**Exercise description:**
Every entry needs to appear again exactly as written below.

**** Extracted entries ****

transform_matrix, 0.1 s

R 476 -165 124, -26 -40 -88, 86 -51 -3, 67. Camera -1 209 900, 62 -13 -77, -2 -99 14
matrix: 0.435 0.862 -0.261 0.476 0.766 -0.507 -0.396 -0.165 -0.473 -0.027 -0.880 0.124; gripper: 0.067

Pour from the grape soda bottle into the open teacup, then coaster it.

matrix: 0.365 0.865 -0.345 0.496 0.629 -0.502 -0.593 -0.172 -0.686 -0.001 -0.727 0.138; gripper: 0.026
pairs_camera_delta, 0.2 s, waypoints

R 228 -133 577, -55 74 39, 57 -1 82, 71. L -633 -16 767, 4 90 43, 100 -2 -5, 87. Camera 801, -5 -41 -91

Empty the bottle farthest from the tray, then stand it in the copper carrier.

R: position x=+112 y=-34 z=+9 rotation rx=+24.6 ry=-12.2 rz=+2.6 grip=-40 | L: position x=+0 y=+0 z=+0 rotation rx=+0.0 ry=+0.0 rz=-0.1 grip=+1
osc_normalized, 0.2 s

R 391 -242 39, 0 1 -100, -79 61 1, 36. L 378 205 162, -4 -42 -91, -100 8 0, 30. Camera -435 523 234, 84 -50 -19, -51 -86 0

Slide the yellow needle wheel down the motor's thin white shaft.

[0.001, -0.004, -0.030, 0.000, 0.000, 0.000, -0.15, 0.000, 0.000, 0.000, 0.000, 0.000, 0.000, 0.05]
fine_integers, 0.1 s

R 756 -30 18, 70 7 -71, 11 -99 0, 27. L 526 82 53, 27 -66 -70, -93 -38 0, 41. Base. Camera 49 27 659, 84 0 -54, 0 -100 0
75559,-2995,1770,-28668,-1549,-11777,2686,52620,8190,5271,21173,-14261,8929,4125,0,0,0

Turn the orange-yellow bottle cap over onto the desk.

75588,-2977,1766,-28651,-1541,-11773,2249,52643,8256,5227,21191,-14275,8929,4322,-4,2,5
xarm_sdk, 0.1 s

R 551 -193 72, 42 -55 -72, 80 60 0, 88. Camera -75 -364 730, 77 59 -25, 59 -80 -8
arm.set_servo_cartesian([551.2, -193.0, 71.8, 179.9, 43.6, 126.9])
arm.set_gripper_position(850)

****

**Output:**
transform_matrix, 0.1 s

R 476 -165 124, -26 -40 -88, 86 -51 -3, 67. Camera -1 209 900, 62 -13 -77, -2 -99 14
matrix: 0.435 0.862 -0.261 0.476 0.766 -0.507 -0.396 -0.165 -0.473 -0.027 -0.880 0.124; gripper: 0.067

Pour from the grape soda bottle into the open teacup, then coaster it.

matrix: 0.365 0.865 -0.345 0.496 0.629 -0.502 -0.593 -0.172 -0.686 -0.001 -0.727 0.138; gripper: 0.026
pairs_camera_delta, 0.2 s, waypoints

R 228 -133 577, -55 74 39, 57 -1 82, 71. L -633 -16 767, 4 90 43, 100 -2 -5, 87. Camera 801, -5 -41 -91

Empty the bottle farthest from the tray, then stand it in the copper carrier.

R: position x=+112 y=-34 z=+9 rotation rx=+24.6 ry=-12.2 rz=+2.6 grip=-40 | L: position x=+0 y=+0 z=+0 rotation rx=+0.0 ry=+0.0 rz=-0.1 grip=+1
osc_normalized, 0.2 s

R 391 -242 39, 0 1 -100, -79 61 1, 36. L 378 205 162, -4 -42 -91, -100 8 0, 30. Camera -435 523 234, 84 -50 -19, -51 -86 0

Slide the yellow needle wheel down the motor's thin white shaft.

[0.001, -0.004, -0.030, 0.000, 0.000, 0.000, -0.15, 0.000, 0.000, 0.000, 0.000, 0.000, 0.000, 0.05]
fine_integers, 0.1 s

R 756 -30 18, 70 7 -71, 11 -99 0, 27. L 526 82 53, 27 -66 -70, -93 -38 0, 41. Base. Camera 49 27 659, 84 0 -54, 0 -100 0
75559,-2995,1770,-28668,-1549,-11777,2686,52620,8190,5271,21173,-14261,8929,4125,0,0,0

Turn the orange-yellow bottle cap over onto the desk.

75588,-2977,1766,-28651,-1541,-11773,2249,52643,8256,5227,21191,-14275,8929,4322,-4,2,5
xarm_sdk, 0.1 s

R 551 -193 72, 42 -55 -72, 80 60 0, 88. Camera -75 -364 730, 77 59 -25, 59 -80 -8
arm.set_servo_cartesian([551.2, -193.0, 71.8, 179.9, 43.6, 126.9])
arm.set_gripper_position(850)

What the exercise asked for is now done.